Ancien international anglais ayant évolué à Manchester United, il a déclaré à notre rédaction de terrain : Harry Kane est la « clé » de la capacité de l'Angleterre à aller au bout. Kane a inscrit 61 buts cette saison, les statistiques parlent d'elles-mêmes ; plus déterminant encore, son mode de jeu — il n'est pas un avant-centre pivot traditionnel qui s'appuie sur sa carrure pour tenir le ballon et servir de point d'appui dans la surface, ni un attaquant de type ailier qui dézone vers l'intérieur ou menace par des dribbles enchaînés.
Pour le dire plus simplement, Kane joue en « neuf décisionnaire » : il fait rarement des courses inutiles, ne s'appuie pas sur des gestes individuels spectaculaires, et marque grâce à ses prises de position anticipées d'un demi-pas, à la direction de sa première touche et à son lecture du positionnement et de l'angle du gardien au moment de la frappe. Les défenseurs adverses peuvent initialement penser qu'il n'est « pas assez difficile à contrer », mais se font souvent punir sans prévenir par ses frappes basses enroulées ou ses tirs en tunnel — cela relève d'une lecture du jeu accumulée sur la longue durée, et non d'un éclair de génie instantané.
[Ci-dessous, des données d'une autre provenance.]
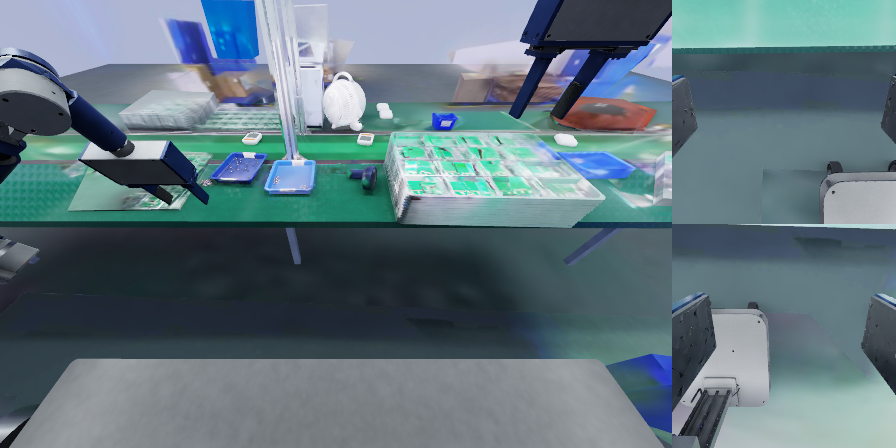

L'ancien international souligne également que Kane, depuis qu'il est capitaine, affiche un sens des responsabilités plus marqué et une plus grande stabilité émotionnelle sur le terrain ; tant qu'il conserve son plaisir de jouer, l'attaque anglaise garde toujours un « point de finition prévisible ». Dans le système de Tuchel, qui met l'accent sur le rythme collectif et la gestion des espaces, la valeur d'un attaquant qui n'a pas besoin de beaucoup de ballons mais sait convertir efficacement les occasions sera encore plus mise en valeur.
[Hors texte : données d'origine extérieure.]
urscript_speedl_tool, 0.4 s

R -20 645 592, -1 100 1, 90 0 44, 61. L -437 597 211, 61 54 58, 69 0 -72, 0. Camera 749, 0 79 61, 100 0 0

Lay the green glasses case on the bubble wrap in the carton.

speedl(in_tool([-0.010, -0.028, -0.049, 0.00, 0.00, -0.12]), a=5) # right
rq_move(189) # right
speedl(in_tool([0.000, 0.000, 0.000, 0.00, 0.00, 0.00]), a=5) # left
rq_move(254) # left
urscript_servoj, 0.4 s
Les omissions de la liste provoquent des discussions : Tuchel mise gros
Contrairement à l'enthousiasme unanime pour Kane, l'absence de noms comme Harry Maguire, Cole Palmer et Phil Foden de la liste finale d'Angleterre a encore surpris l'extérieur. Selon l'ancien international, Tuchel n'a pas « écarté les stars » par négligence cette fois, mais par un choix tactique assumé : avec un calendrier de Coupe du monde dense, chaque élément sur le banc doit être capable de s'intégrer immédiatement dans le positionnement et l'intensité de pressing établis, et non être embarqué dans le groupe simplement en raison de sa notoriété en championnat.
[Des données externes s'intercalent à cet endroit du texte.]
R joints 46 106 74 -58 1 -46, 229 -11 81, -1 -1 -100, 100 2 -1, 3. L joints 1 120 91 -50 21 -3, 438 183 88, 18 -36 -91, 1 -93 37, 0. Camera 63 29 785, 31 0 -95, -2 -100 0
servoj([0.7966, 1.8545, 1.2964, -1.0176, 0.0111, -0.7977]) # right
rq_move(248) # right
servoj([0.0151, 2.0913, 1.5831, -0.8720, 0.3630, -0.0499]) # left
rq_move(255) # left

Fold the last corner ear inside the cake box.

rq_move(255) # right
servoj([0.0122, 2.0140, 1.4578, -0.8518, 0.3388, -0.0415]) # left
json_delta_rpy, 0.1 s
Palmer et Foden font preuve, à l’échelon des clubs, d’une capacité hors pair à créer avec le ballon, mais la sélection anglaise a déjà prouvé en qualifications que la voie « l’équipe avant les individus » porte ses fruits ; Maguire reste une option expérimentée en défense centrale, mais n’a pas intégré les 26 finalistes, faute de répondre aux exigences accrues de Tuchel en matière de relance, de placement et de coordination défensive. Pour les supporters, c’est une perte émotionnelle ; pour le staff, c’est l’occasion de réserver les places limitées à des joueurs mieux adaptés au profil « courses sans ballon, contre-pressing rapide, bloc bas » — prolongement au niveau national de la logique d’effectif chère à Tuchel.
Après la qualification, le véritable test commence
Si l’Angleterre remporte la tête du groupe L comme prévu, la phase à élimination directe pourrait l’opposer très tôt à des cadors européens ou sud-américains. La France occupe la 1re place au classement FIFA, l’Espagne la 2e, l’Argentine la 3e, le Portugal la 5e — des noms qui signifient qu’un instant d’inattention peut être puni sur-le-champ. D’anciens internationaux restent optimistes pour l’Angleterre : la série défensive sans encaisser de but en qualifications, la régularité finissière de Kane et la capacité de Tuchel à ajuster tactiquement en grand rendez-vous forment le socle de confiance de la sélection anglaise pour cette Coupe du monde.
Le premier match, contre la Croatie, sera une « pierre de touche » : la capacité à transposer sur le rythme de la compétition la coordination de pressing travaillée à l’entraînement, à maintenir la qualité de relance face au marquage au milieu de terrain adverse, décidera directement du parcours dans le groupe. Pour nous, ce qui mérite le plus d’attention n’est pas seulement le score, mais la manière dont Tuchel gère l’intensité sur 90 minutes — ce qui annonce souvent mieux qu’une victoire d’entrée jusqu’où l’Angleterre peut aller.